Often, enslaved histories within the archive push scholars to look harder for more and rarer materials adamantly seeking the smallest of traces of Black folks. Yet what I believe is that in our training to find evidence, there is an abundance of it buried beneath us. Afro-Texan women describe the use of an alternative text—the land—using the abundant strategies of nourishing power. Nourishing power is not perfect and varies from testimony to testimony. It is no small praxis of living that borders, yet exceeds, the prominent lines of plantation, archival, and even material violence. Relying on the archive is not enough, though, and I imagine with Wynter that the formerly enslaved spoke loudly as they mapped a different means of forming knowing for themselves. To play with land as an early text meant that instead of getting “tore up,” there were moments when flesh was satisfied with what may have felt like endless discovery and pleasure.

Yet, one is left to wonder, in critically engaging the loud voices in Texas dirt, how much we will never know about the tears, blood, bare feet, and dirty fingernails wrapped in and before abundance and survival.

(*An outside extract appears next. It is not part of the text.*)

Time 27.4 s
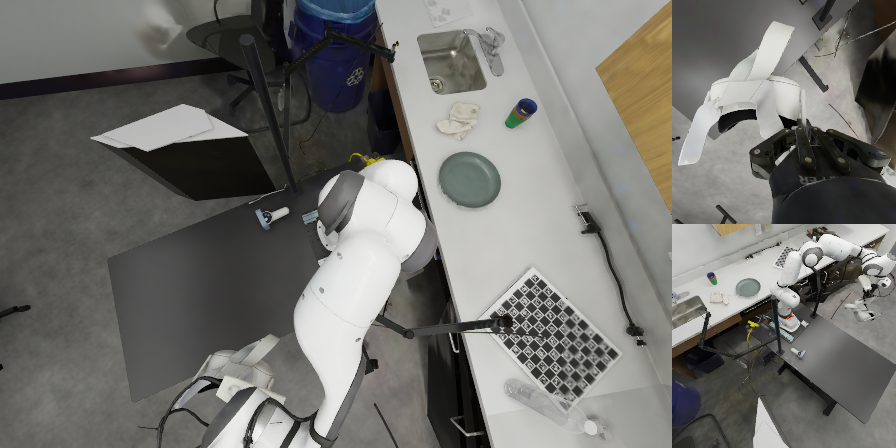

What remains important here is the making of an ever-evolving archive that may only be properly excavated, or buried, by those who had tilled that space.


[1] Sylvia Wynter, “Jonkonnu in Jamaica: Towards the Interpretation of Folk Dance as a Cultural Process,” Jamaica Journal 4, no. 2 (1970): 34-48.

[2] Federal Writers’ Project: Slave Narrative Project, Vol. 16, Texas, Part 3, Lewis-Ryles. (1936), 138-141, Manuscript/Mixed Material.

[3] Ibid., 190-192.

*Cover image: “A woman picking vegetables in a garden.” This photo is part of the George Ranch Museum Collection. It is dated between 1950-1965 with an unknown photographer and unnamed Black woman. I believe she speaks with those who tilled the ground before her.

[*Cover image description: black-and-white photo of a Black woman in a white dress working with vegetable garden.]